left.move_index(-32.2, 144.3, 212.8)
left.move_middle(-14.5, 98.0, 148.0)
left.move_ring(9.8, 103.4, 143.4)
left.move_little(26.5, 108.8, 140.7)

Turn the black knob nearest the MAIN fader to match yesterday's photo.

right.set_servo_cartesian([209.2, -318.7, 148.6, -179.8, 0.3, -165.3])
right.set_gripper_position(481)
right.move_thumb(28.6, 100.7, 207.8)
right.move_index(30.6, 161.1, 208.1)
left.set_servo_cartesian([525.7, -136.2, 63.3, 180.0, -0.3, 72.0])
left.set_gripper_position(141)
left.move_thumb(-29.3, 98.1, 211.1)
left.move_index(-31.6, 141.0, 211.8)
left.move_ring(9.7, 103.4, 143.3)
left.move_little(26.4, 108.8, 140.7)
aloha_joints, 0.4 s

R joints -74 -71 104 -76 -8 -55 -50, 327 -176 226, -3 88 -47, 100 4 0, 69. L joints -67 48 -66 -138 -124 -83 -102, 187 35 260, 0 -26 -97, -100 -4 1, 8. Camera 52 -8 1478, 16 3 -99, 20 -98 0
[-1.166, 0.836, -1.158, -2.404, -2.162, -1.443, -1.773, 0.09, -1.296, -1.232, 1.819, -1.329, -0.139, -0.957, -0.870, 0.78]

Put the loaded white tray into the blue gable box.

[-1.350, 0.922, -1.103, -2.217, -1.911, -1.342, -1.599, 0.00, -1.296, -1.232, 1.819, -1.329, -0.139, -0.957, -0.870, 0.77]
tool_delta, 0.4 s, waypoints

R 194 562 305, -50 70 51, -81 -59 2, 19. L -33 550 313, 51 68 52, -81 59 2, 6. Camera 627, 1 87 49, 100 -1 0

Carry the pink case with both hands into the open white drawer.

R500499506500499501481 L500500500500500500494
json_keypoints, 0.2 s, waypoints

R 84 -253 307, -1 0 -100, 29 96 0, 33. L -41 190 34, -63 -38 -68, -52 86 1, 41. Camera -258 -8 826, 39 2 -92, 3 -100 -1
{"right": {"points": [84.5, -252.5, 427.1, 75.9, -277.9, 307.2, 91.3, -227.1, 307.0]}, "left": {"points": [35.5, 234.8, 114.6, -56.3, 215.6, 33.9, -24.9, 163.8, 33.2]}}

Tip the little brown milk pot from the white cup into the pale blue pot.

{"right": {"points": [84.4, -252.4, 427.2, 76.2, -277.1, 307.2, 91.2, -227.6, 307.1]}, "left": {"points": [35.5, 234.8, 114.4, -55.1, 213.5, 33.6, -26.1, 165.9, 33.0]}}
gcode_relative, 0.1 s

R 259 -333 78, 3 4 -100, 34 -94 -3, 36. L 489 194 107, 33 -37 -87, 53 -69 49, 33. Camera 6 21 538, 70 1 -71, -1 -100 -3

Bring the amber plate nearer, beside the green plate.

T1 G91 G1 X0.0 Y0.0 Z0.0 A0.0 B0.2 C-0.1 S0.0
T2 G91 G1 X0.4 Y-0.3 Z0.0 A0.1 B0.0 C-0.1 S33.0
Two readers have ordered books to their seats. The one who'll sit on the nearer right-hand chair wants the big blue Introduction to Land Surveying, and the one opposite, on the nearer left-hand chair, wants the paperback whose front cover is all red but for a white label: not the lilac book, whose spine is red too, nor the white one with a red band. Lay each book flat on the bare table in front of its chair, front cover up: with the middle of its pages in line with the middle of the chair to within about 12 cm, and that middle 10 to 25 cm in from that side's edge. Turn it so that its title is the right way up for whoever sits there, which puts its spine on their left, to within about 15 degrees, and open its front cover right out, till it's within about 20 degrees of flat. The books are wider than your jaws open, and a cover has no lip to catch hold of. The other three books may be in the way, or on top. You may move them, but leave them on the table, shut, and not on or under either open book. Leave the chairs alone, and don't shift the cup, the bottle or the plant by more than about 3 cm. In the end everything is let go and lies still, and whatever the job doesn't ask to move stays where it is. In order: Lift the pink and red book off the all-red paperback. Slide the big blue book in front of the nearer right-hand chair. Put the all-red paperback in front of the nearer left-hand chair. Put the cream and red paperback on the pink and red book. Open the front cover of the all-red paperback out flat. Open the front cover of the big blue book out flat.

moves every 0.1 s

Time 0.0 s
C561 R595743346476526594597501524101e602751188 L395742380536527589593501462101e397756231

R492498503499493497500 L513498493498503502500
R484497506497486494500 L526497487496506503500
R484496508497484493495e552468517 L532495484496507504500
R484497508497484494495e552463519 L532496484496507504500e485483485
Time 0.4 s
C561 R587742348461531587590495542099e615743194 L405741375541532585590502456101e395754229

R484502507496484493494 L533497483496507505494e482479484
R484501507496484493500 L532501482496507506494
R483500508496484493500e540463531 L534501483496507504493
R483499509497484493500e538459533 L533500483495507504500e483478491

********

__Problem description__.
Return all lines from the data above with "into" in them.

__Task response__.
Put the loaded white tray into the blue gable box.
Carry the pink case with both hands into the open white drawer.
Tip the little brown milk pot from the white cup into the pale blue pot.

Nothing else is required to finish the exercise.